Generated parameters
The following are the parameters generated by the Seqera workflow
{
"custom_config_base": "https://raw.githubusercontent.com/nf-core/configs/master",
"validation-skip-duplicate-check": false,
"sample_mapping_fields": "experiment_accession,run_accession,sample_accession,experiment_alias,run_alias,sample_alias,experiment_title,sample_title,sample_description",
"monochrome-logs": false,
"validation-S3Path-check": false,
"plaintext_email": false,
"nf_core_rnaseq_strandedness": "auto",
"monochrome_logs": false,
"max_cpus": 16,
"custom_config_version": "master",
"max_memory": "128.GB",
"validationFailUnrecognisedParams": false,
"monochromeLogs": false,
"max_time": "240.h",
"validate_params": true,
"validationShowHiddenParams": false,
"validationLenientMode": false,
"version": false,
"outdir": "s3://steveyost-seqera",
"publish_dir_mode": "copy",
"validationS3PathCheck": false,
"input": "https://raw.githubusercontent.com/Resilience-Biomarkers-for-Aquaculture/Cgigas_denovotranscript/refs/heads/main/data/20240925/ids.csv",
"download_method": "ftp",
"help": false,
"validation-fail-unrecognised-params": false,
"validationSkipDuplicateCheck": false,
"validation-show-hidden-params": false,
"validationSchemaIgnoreParams": "",
"validation-lenient-mode": false,
"force_sratools_download": false,
"validation-schema-ignore-params": "",
"skip_fastq_download": false
}
Result
The pipeline run succeeded, producing files in the following output paths in the designated AWS S3 bucket:
samplesheet
:samplesheet.csv
,id_mappings.csv
, andmultiqc_config.yml
.fastq
: 72fastq.gz
files, 2 for each sample, and anmd5
directory with a checksum file for eachfastq.gz
file.metadata
: 36runinfo_ftp.tsv
files, one for each sample.pipeline_info
: several files
Wall time for the run was 7 m 53 s, with 2.0 CPU hours, and $0.056 estimated cost.

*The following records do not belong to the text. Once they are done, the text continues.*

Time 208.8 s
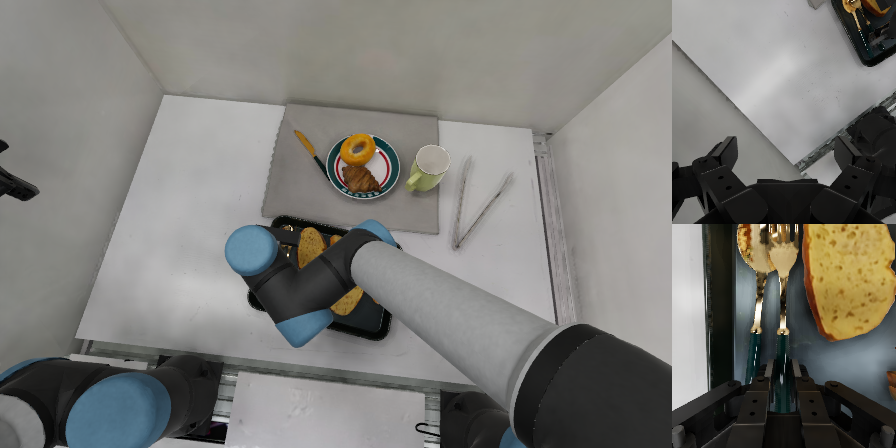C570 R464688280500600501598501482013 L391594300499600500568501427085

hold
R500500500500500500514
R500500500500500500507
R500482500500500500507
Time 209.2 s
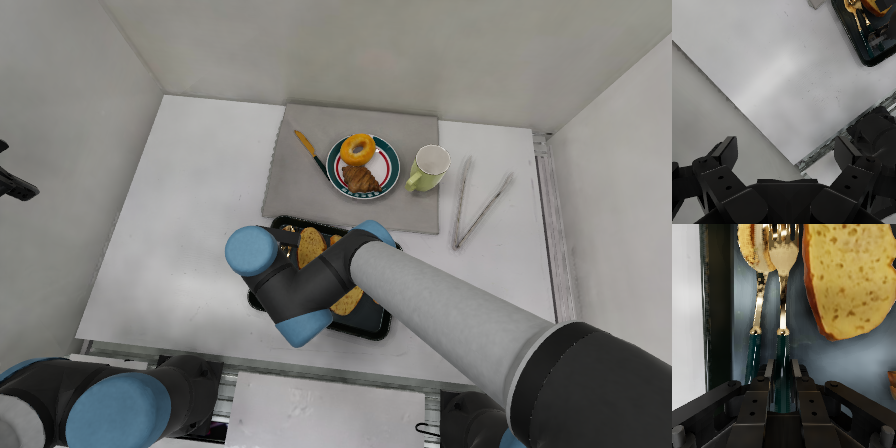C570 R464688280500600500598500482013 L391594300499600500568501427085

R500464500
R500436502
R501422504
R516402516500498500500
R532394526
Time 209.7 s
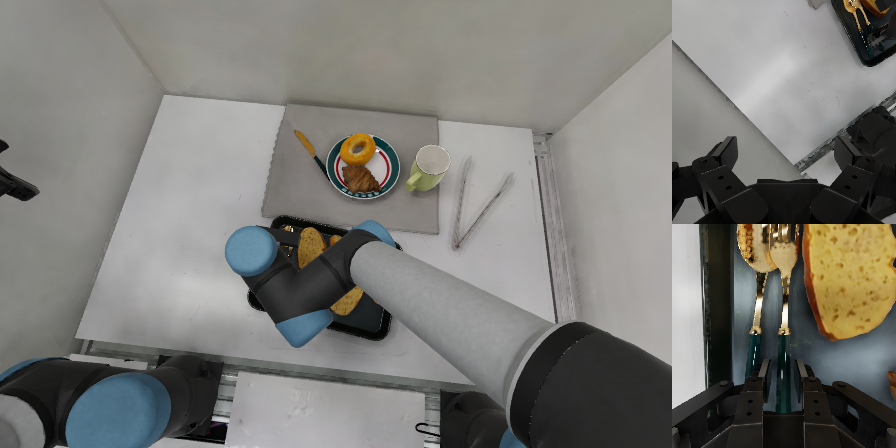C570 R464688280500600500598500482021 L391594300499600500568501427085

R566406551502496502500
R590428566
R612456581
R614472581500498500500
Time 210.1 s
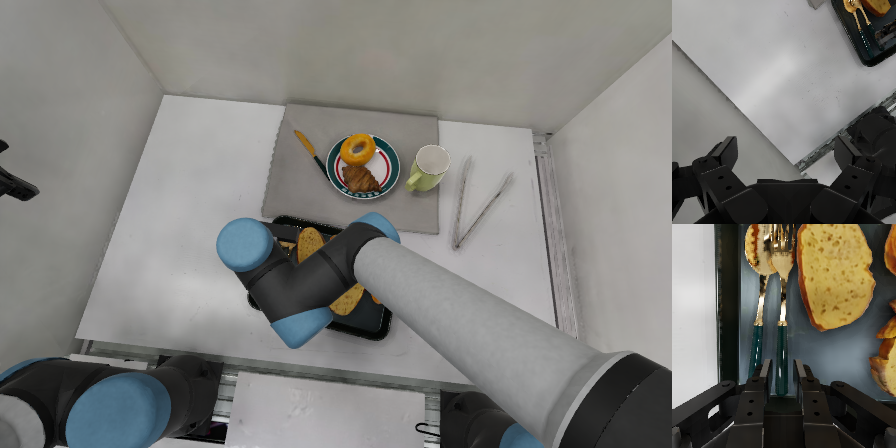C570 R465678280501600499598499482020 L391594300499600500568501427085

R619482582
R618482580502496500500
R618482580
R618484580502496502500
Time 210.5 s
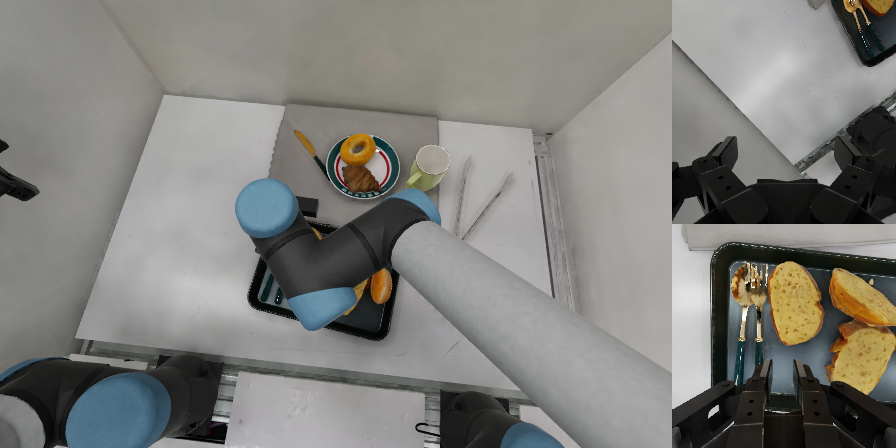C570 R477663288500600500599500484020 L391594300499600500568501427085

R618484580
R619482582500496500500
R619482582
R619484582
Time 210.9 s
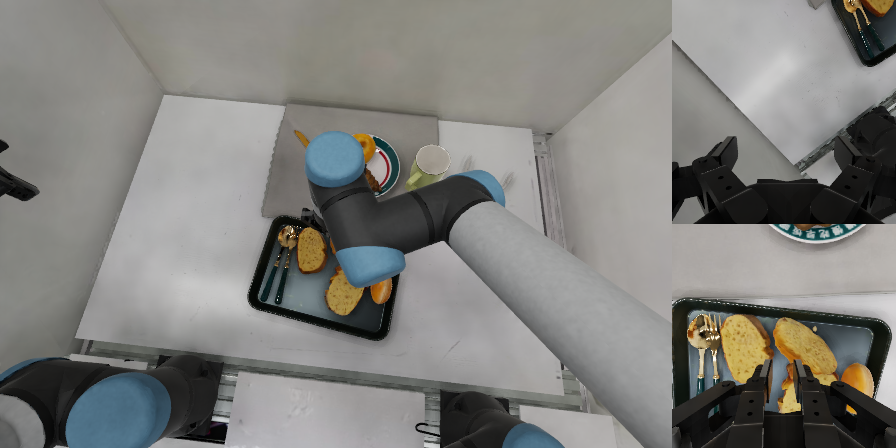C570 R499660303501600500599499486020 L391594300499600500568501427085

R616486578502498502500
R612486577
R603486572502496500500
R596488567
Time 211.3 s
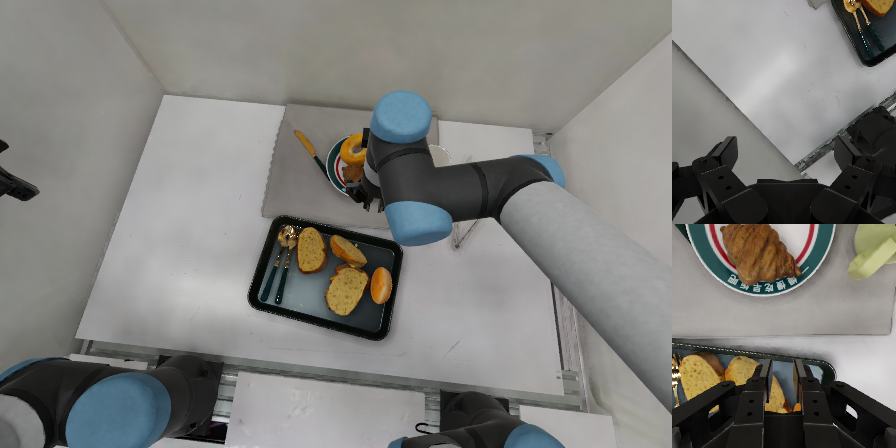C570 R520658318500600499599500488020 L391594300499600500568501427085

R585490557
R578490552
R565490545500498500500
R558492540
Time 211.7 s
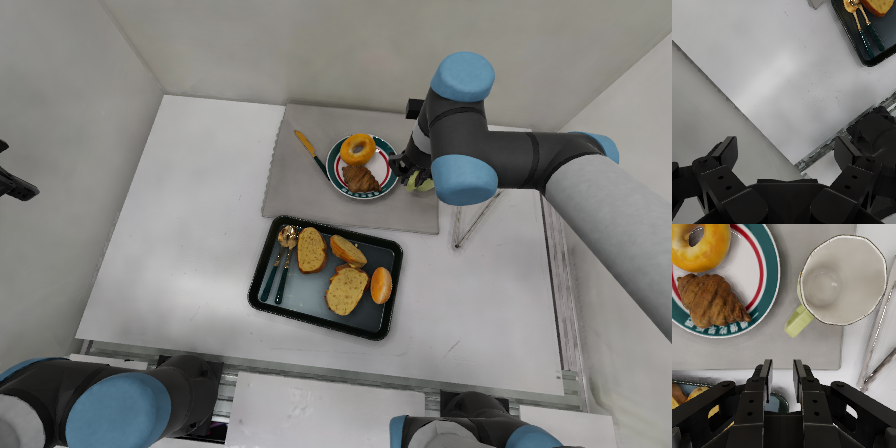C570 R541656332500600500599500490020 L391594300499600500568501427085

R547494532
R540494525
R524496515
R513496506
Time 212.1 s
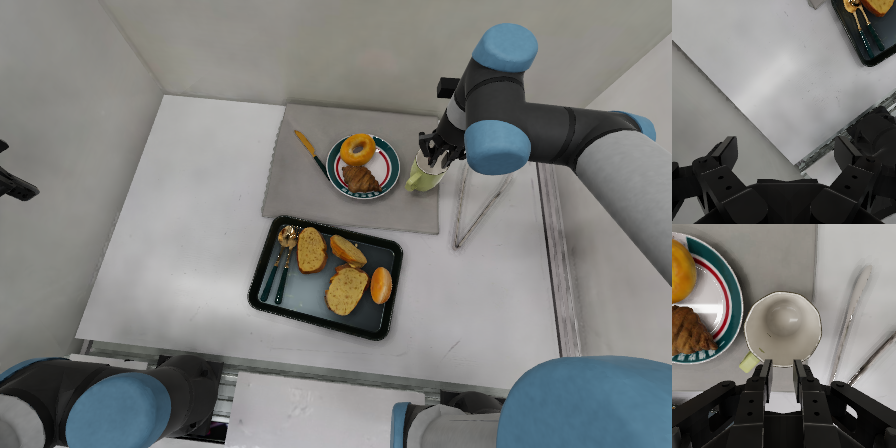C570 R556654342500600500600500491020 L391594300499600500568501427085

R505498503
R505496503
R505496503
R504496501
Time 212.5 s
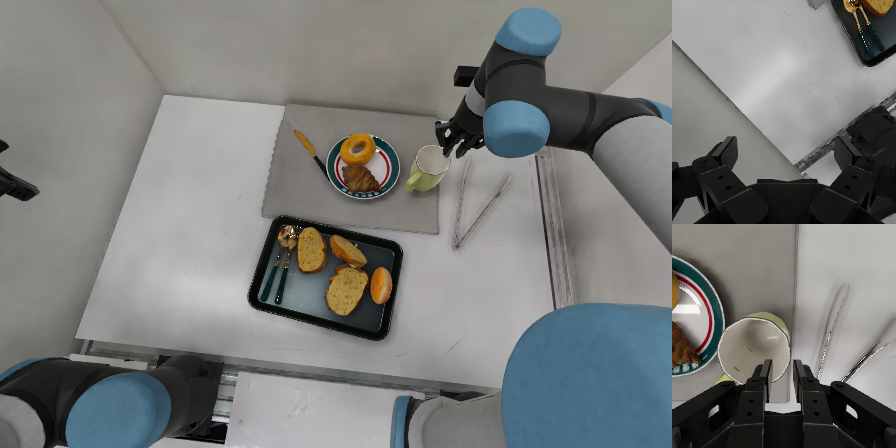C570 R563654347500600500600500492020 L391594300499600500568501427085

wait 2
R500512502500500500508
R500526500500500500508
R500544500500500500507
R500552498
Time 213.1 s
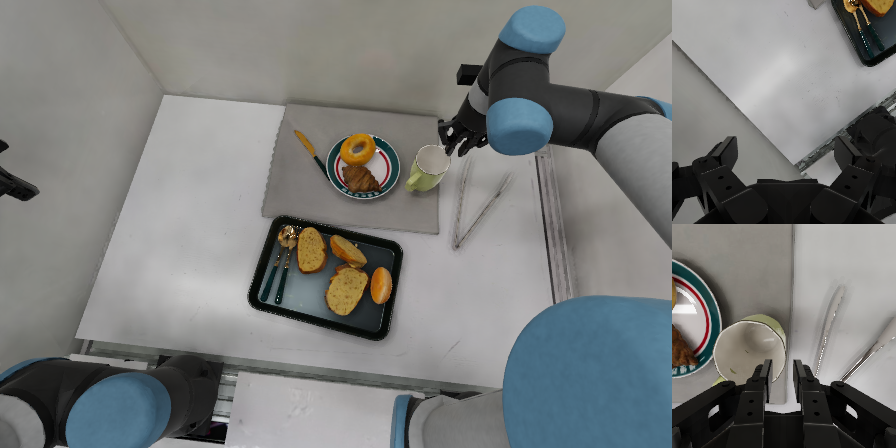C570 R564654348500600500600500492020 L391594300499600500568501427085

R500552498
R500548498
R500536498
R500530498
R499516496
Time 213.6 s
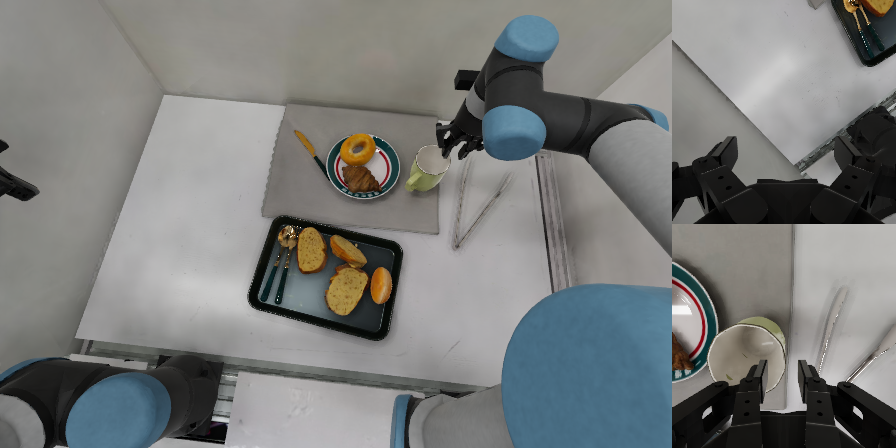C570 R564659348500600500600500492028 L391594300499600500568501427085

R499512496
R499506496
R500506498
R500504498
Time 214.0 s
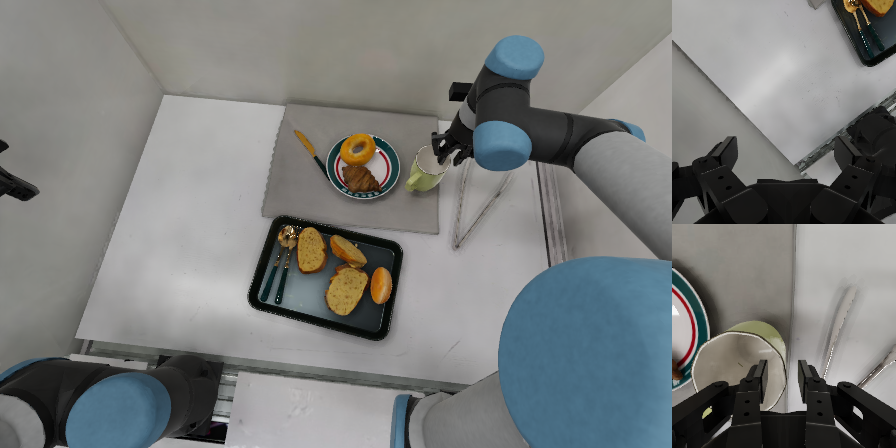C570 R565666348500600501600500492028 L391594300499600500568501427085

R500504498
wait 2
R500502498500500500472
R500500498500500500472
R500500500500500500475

I noted that during the pipleine run’s NFCORE_FETCHNGS:SRA:SRA_FASTQ_FTP
task, one wget
operation failed, but succeeded upon the automatic retry.
Missing strandedness
column
I noted that the output samplesheet.csv
didn’t have a strandedness
column despite the assurance above, so reading documentation, I saw that the --nf_core_rnaseq_strandedness
parameter applies only when --nf_core_pipeline
parameter’s value is rnaseq
. I believe we do want to produce a sample sheet that can be used as direct input to rnaseq
, so I ran the pipleine again, this time also with --nf_core_pipeline rnaseq
. (I previously had not set a value in the nf_core_pipeline
pulldown on the Launch Run parameters
page.) This time I used the skip_fastq_download
option since we only need a new sample sheet output this time. This succeeded, overwriting the files in the S3 samplesheet
path, and the samplesheet.csv
file now has a strandedness
column with all values set to auto
. Wall time was 4 m 43 s, with 0.1 CPU hours, and $0.002 estimated cost.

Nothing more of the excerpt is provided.